Патриархат – это строй в развитии человеческого общества, в основе существования и развития которого лежат определенные принципы, ценности. Их можно назвать патриархатными или «мужскими» (так как при патриархате именно мужчины осуществляют свою власть над природой, над женщинами и над собой), это – андракси. К ним относятся:
1. индивидуализация, абсолютизация единичности, «свобода» атома в противоположность множественности, многообразию, совместности и коммуникации;
2. приверженность вертикали, иерархическому построению общества, в противоположность горизонтали, ризоме, гетерархии – системе, образованной пересекающимися, разнообразными и одновременно сосуществующими структурами организации;
3. упрочение власти, повсеместное насаждение властных отношений, пронизывающих всё общество, в противоположность принципам саморегуляции и равноценности;
4. культура насилия (насилие – это превосходящие меру необходимости силы одной стороны, направленные на унижение другой), в противоположность силам, направленным на поддержание, созидание;
5. принципы овладения, обладания, собственности (иметь, а не быть), в противоположность стремлению быть, а не иметь;
6. развитие субъектно-объектных отношений, когда в другом человеке видят не равную личность, а объект собственных интересов, средство для достижения своих целей и просто используют его, в противоположность субъектно-субъектным отношениям, которые выстраиваются из позиции глаза-в-глаза, на равных, когда в другом человеке видят личность и стремятся к развитию этой личности, когда благо другого человека становится целью собственной жизни;
7. принцип отчуждения, на основе которого патриархатом выстраивается мир мертвых вещей и отношений, отчужденный мир под знаком Танатоса, в противоположность миру, дарующему жизнь, под знаком Эроса;
8. ценность условной «отцовской» любви, когда любят за что-то: за заслуги и оправданные ожидания – в противоположность безусловной «материнской» любви, когда любят ни за что и несмотря ни на что;
9. рациональность, рассудочность, построение системы знания на основе количественного анализа действительности, на основе измерений, в противоположность знаниям, полученным на основе целостности эмоционального интеллекта, разума;
10. представление о мире как о жестком, убивающем живое порядке, устанавливающем превосходство принципов над спонтанностью жизни, в противоположность восприятию мира как хаоса животворящего, где всё возможно.
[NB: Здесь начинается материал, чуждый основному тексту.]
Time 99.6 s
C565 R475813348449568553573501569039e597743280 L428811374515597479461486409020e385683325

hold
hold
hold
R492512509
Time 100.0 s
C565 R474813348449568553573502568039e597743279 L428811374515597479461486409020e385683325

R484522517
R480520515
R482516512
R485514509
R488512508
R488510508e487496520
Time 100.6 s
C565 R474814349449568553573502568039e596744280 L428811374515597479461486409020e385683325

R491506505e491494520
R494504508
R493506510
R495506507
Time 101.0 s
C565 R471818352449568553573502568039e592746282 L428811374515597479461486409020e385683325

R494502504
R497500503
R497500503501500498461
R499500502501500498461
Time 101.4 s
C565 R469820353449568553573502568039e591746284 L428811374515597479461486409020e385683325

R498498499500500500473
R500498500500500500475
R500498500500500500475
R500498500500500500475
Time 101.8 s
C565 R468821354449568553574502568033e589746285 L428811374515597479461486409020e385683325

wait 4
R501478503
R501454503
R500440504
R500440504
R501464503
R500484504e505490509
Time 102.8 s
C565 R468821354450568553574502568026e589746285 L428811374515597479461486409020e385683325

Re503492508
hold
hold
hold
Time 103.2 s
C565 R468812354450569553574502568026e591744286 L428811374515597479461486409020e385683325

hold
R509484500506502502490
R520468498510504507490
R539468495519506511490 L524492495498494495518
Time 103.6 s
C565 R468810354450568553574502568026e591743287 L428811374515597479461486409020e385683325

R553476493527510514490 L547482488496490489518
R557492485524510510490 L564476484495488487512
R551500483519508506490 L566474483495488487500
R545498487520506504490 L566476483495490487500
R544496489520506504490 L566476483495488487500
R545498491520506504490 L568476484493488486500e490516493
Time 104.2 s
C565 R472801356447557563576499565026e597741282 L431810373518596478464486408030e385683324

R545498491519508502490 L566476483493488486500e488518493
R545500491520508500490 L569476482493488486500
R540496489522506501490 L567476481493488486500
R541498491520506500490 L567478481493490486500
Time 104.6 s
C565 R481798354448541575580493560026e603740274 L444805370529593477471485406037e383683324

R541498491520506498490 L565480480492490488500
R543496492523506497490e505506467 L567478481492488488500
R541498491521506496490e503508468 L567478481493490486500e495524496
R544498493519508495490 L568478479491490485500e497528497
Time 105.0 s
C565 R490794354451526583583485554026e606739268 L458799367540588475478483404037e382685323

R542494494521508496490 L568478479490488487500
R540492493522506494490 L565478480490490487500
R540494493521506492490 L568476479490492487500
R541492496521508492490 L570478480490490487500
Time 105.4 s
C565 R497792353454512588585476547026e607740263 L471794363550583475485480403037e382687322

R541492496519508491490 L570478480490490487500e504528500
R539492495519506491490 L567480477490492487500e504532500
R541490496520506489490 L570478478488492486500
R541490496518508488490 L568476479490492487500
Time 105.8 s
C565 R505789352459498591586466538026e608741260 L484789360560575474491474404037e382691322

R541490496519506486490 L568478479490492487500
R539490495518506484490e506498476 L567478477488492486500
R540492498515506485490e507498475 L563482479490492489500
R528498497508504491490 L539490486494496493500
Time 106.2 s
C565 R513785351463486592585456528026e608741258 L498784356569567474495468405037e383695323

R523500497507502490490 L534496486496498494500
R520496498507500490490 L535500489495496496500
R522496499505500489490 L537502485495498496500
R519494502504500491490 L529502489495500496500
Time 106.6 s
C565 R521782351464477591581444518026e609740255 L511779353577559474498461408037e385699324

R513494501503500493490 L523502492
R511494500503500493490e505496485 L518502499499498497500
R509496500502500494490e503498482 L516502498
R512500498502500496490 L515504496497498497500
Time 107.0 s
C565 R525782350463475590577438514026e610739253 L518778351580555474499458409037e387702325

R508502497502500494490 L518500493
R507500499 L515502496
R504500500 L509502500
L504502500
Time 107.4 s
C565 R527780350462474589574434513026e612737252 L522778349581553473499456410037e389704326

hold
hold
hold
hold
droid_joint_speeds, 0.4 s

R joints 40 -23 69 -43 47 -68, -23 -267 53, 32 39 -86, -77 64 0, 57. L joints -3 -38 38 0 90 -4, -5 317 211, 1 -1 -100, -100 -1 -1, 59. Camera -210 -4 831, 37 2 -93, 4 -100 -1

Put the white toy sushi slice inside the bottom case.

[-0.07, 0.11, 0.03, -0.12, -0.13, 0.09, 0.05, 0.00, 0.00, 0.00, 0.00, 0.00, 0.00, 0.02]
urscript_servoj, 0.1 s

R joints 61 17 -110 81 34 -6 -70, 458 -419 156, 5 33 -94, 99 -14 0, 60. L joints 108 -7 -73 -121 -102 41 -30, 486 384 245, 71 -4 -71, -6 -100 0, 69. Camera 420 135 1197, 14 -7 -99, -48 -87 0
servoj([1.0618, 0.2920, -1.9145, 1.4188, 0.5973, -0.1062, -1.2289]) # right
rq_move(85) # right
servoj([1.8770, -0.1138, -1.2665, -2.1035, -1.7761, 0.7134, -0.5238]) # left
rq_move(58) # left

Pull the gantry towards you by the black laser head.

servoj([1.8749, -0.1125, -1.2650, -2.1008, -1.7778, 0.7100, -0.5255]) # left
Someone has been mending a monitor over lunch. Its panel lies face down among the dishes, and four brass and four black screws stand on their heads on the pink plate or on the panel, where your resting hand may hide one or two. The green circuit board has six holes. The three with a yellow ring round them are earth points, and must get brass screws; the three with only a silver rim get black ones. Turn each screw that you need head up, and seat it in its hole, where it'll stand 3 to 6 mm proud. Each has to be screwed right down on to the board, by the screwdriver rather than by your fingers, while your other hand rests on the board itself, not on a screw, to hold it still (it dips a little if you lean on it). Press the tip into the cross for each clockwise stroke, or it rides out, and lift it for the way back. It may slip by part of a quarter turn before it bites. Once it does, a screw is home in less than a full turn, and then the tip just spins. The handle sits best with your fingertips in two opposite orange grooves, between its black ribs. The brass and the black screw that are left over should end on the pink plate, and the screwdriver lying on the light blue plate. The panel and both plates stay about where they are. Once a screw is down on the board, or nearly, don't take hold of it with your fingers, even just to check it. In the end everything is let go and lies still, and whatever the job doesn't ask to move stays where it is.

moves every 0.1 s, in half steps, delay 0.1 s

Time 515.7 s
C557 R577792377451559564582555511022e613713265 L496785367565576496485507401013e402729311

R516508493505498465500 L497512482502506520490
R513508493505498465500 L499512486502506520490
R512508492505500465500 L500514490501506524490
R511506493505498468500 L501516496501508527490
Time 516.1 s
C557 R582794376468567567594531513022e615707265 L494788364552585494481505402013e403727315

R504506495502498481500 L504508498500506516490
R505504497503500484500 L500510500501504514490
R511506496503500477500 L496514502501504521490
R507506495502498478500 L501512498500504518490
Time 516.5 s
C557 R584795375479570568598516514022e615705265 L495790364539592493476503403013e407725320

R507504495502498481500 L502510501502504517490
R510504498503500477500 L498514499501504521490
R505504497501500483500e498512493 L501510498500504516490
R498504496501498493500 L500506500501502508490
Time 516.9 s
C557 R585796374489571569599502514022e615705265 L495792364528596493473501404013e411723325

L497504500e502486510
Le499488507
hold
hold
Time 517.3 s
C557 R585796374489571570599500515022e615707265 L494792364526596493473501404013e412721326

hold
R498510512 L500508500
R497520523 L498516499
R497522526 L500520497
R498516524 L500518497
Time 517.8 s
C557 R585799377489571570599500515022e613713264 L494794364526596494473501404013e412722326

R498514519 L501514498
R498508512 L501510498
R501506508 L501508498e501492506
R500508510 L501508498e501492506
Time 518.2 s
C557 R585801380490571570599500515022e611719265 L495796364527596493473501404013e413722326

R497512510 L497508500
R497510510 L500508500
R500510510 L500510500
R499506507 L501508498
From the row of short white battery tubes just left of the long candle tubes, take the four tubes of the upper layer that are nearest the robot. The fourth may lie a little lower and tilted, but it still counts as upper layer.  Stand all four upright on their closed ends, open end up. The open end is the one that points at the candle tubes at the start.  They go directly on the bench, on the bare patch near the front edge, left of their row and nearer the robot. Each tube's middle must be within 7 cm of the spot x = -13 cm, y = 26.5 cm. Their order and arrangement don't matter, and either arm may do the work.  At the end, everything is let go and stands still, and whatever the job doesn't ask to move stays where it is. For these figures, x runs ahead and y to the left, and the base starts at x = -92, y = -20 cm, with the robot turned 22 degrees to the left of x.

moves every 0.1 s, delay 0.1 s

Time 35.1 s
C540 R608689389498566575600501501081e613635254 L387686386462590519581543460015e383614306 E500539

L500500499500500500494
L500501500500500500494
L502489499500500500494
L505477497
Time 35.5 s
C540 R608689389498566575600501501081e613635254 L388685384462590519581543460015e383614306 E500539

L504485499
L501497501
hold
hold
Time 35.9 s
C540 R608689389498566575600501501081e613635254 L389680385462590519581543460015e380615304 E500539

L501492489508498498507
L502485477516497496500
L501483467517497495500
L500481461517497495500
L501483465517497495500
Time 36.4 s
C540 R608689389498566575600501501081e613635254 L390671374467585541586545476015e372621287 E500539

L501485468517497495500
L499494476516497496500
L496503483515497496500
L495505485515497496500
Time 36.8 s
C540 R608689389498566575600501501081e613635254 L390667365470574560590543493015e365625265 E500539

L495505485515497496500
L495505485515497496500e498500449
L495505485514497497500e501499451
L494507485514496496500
Если говорить в целом, то патриархат построил общество мертвое, зашедшее в своем развитии в тупик. Последствия того процесса отчуждения, о котором писали еще просветители, в XX веке проявились в кризисе человека и в кризисе всей фаллогоцентрической цивилизации. Основная причина кризиса как раз и кроется в процессе отчуждения. С точки зрения марксистской концепции отчуждения человек утратил контроль над тем, что он сам создал. Человек – это творец, чья целенаправленная и спланированная деятельность отделяет его от животных, в отличие от которых «человек производит, даже будучи свободен от физической потребности, и в истинном смысле слова только тогда и производит, когда он свободен от нее» (К. Маркс). Но постепенно эта его деятельность, которая прежде являлась выражением человеческого творческого потенциала, становится просто средством для достижения цели – денег. Человек развивает технику и не развивает себя. Сценарии техногенной катастрофы хорошо описаны в литературе и кинематографии ХХ века. Производство становится отчужденным, навязанным действием. А женщина превращается в упакованный, рыночный товар и, таким образом, она отчуждается от собственного «я» и собственной сексуальности.